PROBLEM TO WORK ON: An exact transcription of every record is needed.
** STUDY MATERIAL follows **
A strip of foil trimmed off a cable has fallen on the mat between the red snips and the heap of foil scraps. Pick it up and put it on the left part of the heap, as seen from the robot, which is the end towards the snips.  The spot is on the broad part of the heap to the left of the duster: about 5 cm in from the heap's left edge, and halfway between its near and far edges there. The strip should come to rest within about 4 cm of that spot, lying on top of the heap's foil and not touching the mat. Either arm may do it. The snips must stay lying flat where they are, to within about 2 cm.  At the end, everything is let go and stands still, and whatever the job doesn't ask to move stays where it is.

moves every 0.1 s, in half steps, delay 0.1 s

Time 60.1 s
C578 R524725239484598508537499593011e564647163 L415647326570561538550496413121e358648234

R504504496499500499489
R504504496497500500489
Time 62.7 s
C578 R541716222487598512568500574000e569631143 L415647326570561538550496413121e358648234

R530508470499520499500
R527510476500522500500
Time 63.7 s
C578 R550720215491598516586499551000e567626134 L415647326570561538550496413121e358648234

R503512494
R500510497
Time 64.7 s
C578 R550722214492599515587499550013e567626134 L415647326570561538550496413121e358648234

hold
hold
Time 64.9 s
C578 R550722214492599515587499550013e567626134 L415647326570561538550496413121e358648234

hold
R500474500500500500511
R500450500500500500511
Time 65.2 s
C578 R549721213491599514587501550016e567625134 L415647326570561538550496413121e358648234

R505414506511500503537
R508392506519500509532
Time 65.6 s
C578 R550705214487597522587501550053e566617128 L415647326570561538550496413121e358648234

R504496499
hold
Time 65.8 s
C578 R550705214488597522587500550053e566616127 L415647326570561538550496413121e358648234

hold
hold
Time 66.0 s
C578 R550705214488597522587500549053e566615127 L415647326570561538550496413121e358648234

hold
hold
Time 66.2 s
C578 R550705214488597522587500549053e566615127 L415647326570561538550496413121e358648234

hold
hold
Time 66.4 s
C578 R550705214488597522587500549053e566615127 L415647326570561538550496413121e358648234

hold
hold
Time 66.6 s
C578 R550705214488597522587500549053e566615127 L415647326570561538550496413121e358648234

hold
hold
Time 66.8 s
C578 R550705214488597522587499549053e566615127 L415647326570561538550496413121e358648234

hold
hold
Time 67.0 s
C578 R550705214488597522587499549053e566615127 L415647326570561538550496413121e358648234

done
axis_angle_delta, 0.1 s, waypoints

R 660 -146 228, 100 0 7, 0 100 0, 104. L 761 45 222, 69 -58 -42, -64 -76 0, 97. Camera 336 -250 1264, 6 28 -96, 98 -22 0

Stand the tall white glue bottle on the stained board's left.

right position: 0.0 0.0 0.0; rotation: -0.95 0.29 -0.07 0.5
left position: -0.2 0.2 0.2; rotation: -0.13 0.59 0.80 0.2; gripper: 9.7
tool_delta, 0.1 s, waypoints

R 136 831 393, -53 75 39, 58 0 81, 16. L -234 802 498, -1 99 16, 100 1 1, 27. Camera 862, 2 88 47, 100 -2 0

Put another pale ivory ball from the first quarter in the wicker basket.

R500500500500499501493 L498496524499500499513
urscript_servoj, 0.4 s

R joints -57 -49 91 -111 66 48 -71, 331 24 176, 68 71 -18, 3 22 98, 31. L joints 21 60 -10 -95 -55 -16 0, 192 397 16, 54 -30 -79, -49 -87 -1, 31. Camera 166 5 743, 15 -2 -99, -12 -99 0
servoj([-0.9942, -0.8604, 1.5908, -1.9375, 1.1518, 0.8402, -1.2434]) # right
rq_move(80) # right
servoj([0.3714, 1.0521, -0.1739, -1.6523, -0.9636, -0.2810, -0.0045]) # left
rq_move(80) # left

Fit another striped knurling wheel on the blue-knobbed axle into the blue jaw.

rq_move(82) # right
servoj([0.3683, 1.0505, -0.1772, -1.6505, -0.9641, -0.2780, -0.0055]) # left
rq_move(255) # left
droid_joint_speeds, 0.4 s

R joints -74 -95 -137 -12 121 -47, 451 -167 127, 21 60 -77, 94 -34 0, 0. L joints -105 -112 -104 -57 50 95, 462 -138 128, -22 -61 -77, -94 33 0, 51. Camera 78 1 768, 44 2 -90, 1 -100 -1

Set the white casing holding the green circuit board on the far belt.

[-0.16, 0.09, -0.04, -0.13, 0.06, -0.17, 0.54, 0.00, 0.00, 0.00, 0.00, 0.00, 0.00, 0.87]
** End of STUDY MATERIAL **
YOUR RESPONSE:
A strip of foil trimmed off a cable has fallen on the mat between the red snips and the heap of foil scraps. Pick it up and put it on the left part of the heap, as seen from the robot, which is the end towards the snips.  The spot is on the broad part of the heap to the left of the duster: about 5 cm in from the heap's left edge, and halfway between its near and far edges there. The strip should come to rest within about 4 cm of that spot, lying on top of the heap's foil and not touching the mat. Either arm may do it. The snips must stay lying flat where they are, to within about 2 cm.  At the end, everything is let go and stands still, and whatever the job doesn't ask to move stays where it is.

moves every 0.1 s, in half steps, delay 0.1 s

Time 60.1 s
C578 R524725239484598508537499593011e564647163 L415647326570561538550496413121e358648234

R504504496499500499489
R504504496497500500489
Time 62.7 s
C578 R541716222487598512568500574000e569631143 L415647326570561538550496413121e358648234

R530508470499520499500
R527510476500522500500
Time 63.7 s
C578 R550720215491598516586499551000e567626134 L415647326570561538550496413121e358648234

R503512494
R500510497
Time 64.7 s
C578 R550722214492599515587499550013e567626134 L415647326570561538550496413121e358648234

hold
hold
Time 64.9 s
C578 R550722214492599515587499550013e567626134 L415647326570561538550496413121e358648234

hold
R500474500500500500511
R500450500500500500511
Time 65.2 s
C578 R549721213491599514587501550016e567625134 L415647326570561538550496413121e358648234

R505414506511500503537
R508392506519500509532
Time 65.6 s
C578 R550705214487597522587501550053e566617128 L415647326570561538550496413121e358648234

R504496499
hold
Time 65.8 s
C578 R550705214488597522587500550053e566616127 L415647326570561538550496413121e358648234

hold
hold
Time 66.0 s
C578 R550705214488597522587500549053e566615127 L415647326570561538550496413121e358648234

hold
hold
Time 66.2 s
C578 R550705214488597522587500549053e566615127 L415647326570561538550496413121e358648234

hold
hold
Time 66.4 s
C578 R550705214488597522587500549053e566615127 L415647326570561538550496413121e358648234

hold
hold
Time 66.6 s
C578 R550705214488597522587500549053e566615127 L415647326570561538550496413121e358648234

hold
hold
Time 66.8 s
C578 R550705214488597522587499549053e566615127 L415647326570561538550496413121e358648234

hold
hold
Time 67.0 s
C578 R550705214488597522587499549053e566615127 L415647326570561538550496413121e358648234

done
axis_angle_delta, 0.1 s, waypoints

R 660 -146 228, 100 0 7, 0 100 0, 104. L 761 45 222, 69 -58 -42, -64 -76 0, 97. Camera 336 -250 1264, 6 28 -96, 98 -22 0

Stand the tall white glue bottle on the stained board's left.

right position: 0.0 0.0 0.0; rotation: -0.95 0.29 -0.07 0.5
left position: -0.2 0.2 0.2; rotation: -0.13 0.59 0.80 0.2; gripper: 9.7
tool_delta, 0.1 s, waypoints

R 136 831 393, -53 75 39, 58 0 81, 16. L -234 802 498, -1 99 16, 100 1 1, 27. Camera 862, 2 88 47, 100 -2 0

Put another pale ivory ball from the first quarter in the wicker basket.

R500500500500499501493 L498496524499500499513
urscript_servoj, 0.4 s

R joints -57 -49 91 -111 66 48 -71, 331 24 176, 68 71 -18, 3 22 98, 31. L joints 21 60 -10 -95 -55 -16 0, 192 397 16, 54 -30 -79, -49 -87 -1, 31. Camera 166 5 743, 15 -2 -99, -12 -99 0
servoj([-0.9942, -0.8604, 1.5908, -1.9375, 1.1518, 0.8402, -1.2434]) # right
rq_move(80) # right
servoj([0.3714, 1.0521, -0.1739, -1.6523, -0.9636, -0.2810, -0.0045]) # left
rq_move(80) # left

Fit another striped knurling wheel on the blue-knobbed axle into the blue jaw.

rq_move(82) # right
servoj([0.3683, 1.0505, -0.1772, -1.6505, -0.9641, -0.2780, -0.0055]) # left
rq_move(255) # left
droid_joint_speeds, 0.4 s

R joints -74 -95 -137 -12 121 -47, 451 -167 127, 21 60 -77, 94 -34 0, 0. L joints -105 -112 -104 -57 50 95, 462 -138 128, -22 -61 -77, -94 33 0, 51. Camera 78 1 768, 44 2 -90, 1 -100 -1

Set the white casing holding the green circuit board on the far belt.

[-0.16, 0.09, -0.04, -0.13, 0.06, -0.17, 0.54, 0.00, 0.00, 0.00, 0.00, 0.00, 0.00, 0.87]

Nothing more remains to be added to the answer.